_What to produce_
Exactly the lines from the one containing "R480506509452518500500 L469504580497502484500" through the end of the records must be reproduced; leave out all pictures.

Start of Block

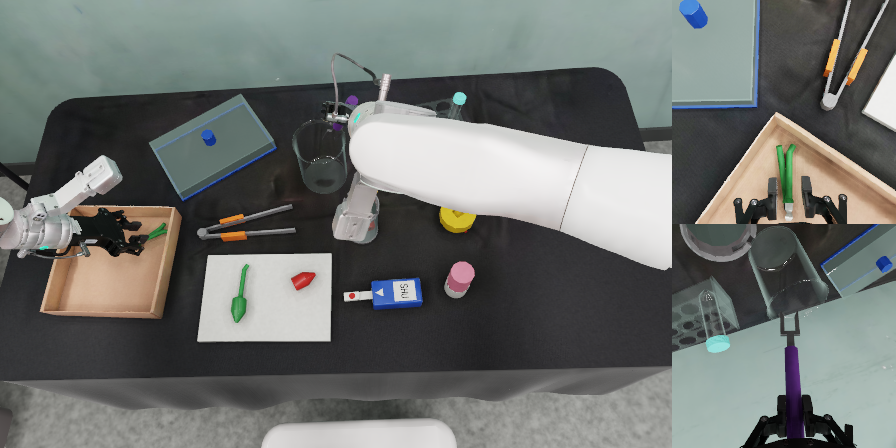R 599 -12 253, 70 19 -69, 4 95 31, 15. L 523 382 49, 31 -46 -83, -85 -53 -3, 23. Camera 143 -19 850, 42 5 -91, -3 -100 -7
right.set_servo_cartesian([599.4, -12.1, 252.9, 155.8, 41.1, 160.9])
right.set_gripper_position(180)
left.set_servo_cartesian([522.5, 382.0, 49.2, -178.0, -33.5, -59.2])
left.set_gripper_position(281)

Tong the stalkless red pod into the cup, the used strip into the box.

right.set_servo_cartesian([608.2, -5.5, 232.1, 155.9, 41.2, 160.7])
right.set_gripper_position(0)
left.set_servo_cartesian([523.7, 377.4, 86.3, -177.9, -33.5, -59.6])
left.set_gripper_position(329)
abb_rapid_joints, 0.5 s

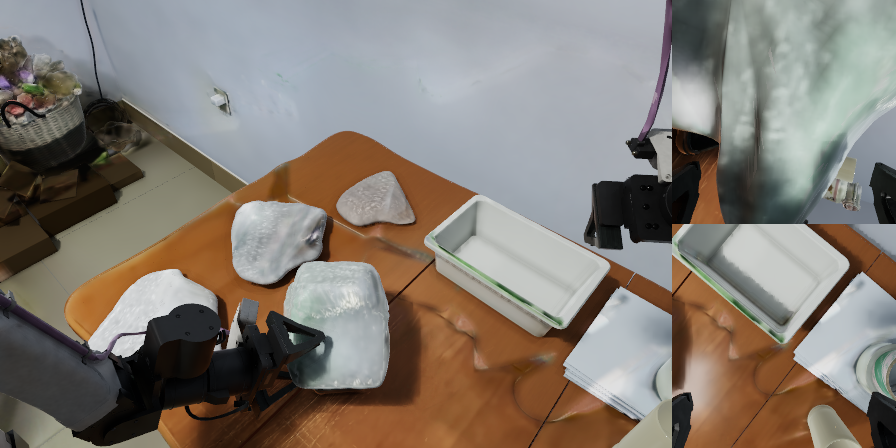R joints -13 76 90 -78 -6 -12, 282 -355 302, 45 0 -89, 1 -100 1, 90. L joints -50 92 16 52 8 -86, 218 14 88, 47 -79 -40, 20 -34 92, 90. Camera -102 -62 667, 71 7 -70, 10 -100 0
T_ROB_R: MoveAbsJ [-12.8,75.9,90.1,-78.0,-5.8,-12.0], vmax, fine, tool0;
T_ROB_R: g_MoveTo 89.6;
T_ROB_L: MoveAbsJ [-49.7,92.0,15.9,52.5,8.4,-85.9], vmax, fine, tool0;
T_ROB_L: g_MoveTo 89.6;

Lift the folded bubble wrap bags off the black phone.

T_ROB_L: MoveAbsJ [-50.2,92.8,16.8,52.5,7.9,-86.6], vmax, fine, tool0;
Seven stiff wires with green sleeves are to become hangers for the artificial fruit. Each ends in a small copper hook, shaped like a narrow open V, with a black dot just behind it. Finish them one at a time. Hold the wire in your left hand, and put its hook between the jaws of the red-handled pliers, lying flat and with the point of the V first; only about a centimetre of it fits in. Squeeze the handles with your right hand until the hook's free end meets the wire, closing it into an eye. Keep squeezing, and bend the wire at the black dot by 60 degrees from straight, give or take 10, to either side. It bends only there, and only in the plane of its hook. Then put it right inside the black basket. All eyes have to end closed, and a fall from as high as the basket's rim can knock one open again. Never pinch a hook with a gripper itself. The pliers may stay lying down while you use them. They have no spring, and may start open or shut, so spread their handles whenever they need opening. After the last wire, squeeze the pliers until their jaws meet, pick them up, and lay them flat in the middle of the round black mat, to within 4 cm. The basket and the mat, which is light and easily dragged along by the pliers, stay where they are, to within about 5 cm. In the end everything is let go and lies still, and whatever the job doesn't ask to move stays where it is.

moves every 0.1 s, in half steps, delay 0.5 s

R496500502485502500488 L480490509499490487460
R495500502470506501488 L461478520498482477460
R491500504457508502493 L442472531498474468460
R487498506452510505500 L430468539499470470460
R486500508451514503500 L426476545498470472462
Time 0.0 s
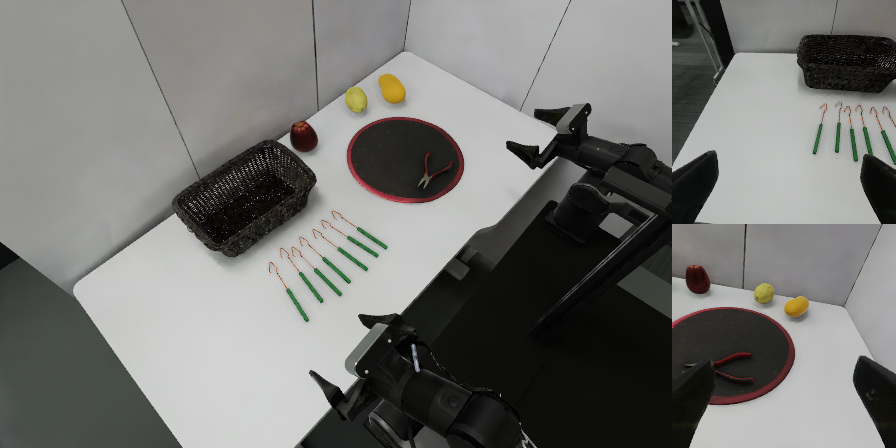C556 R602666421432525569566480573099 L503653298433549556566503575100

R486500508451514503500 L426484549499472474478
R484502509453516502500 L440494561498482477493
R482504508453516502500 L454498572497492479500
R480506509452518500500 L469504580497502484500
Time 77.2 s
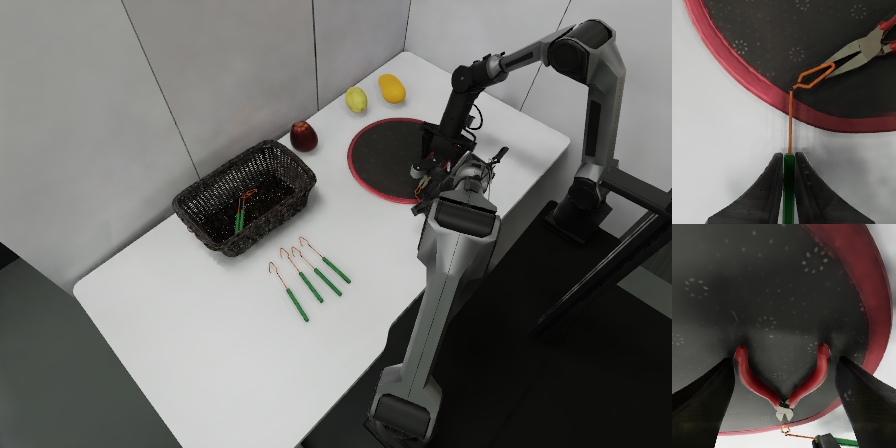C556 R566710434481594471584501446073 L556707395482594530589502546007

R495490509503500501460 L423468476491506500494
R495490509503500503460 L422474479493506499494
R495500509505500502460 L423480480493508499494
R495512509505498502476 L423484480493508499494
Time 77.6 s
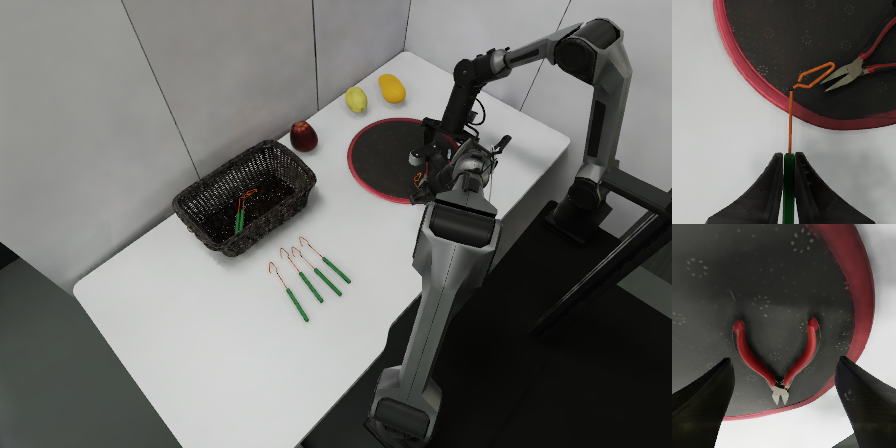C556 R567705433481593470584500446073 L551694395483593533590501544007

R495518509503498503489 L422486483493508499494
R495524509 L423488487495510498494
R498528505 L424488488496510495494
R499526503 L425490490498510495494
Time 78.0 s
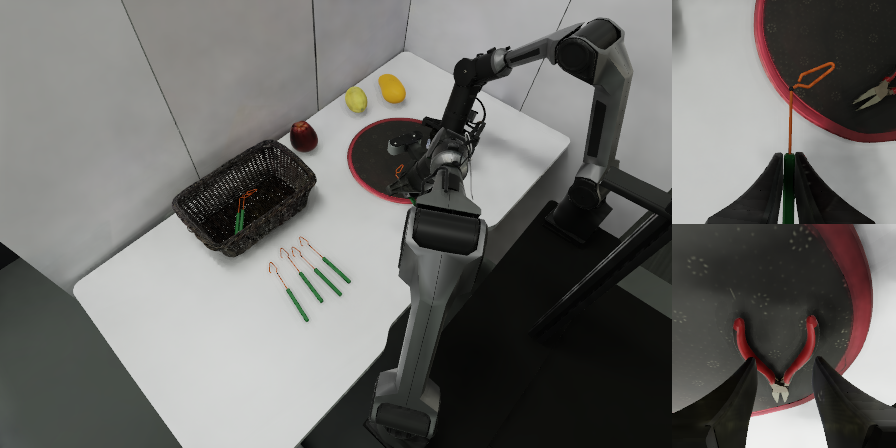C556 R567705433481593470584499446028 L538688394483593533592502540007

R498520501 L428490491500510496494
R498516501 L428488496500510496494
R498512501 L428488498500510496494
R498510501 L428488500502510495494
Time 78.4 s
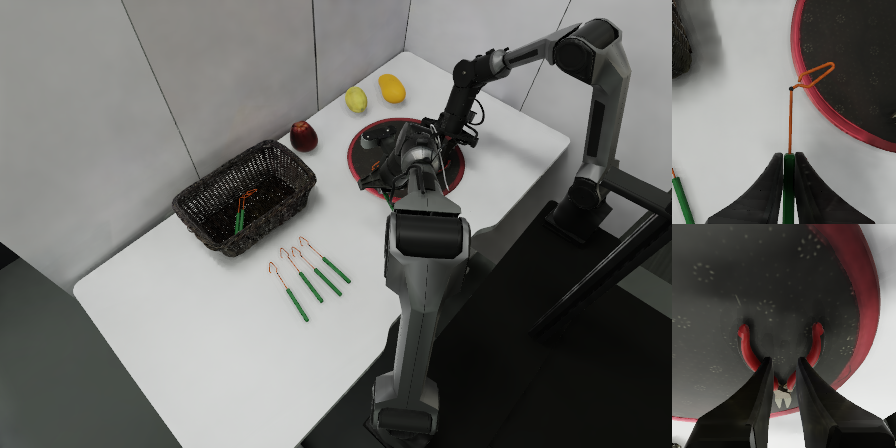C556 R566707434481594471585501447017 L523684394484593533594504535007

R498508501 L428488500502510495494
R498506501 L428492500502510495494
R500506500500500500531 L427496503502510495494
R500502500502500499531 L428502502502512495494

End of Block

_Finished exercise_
R480506509452518500500 L469504580497502484500
Time 77.2 s
C556 R566710434481594471584501446073 L556707395482594530589502546007

R495490509503500501460 L423468476491506500494
R495490509503500503460 L422474479493506499494
R495500509505500502460 L423480480493508499494
R495512509505498502476 L423484480493508499494
Time 77.6 s
C556 R567705433481593470584500446073 L551694395483593533590501544007

R495518509503498503489 L422486483493508499494
R495524509 L423488487495510498494
R498528505 L424488488496510495494
R499526503 L425490490498510495494
Time 78.0 s
C556 R567705433481593470584499446028 L538688394483593533592502540007

R498520501 L428490491500510496494
R498516501 L428488496500510496494
R498512501 L428488498500510496494
R498510501 L428488500502510495494
Time 78.4 s
C556 R566707434481594471585501447017 L523684394484593533594504535007

R498508501 L428488500502510495494
R498506501 L428492500502510495494
R500506500500500500531 L427496503502510495494
R500502500502500499531 L428502502502512495494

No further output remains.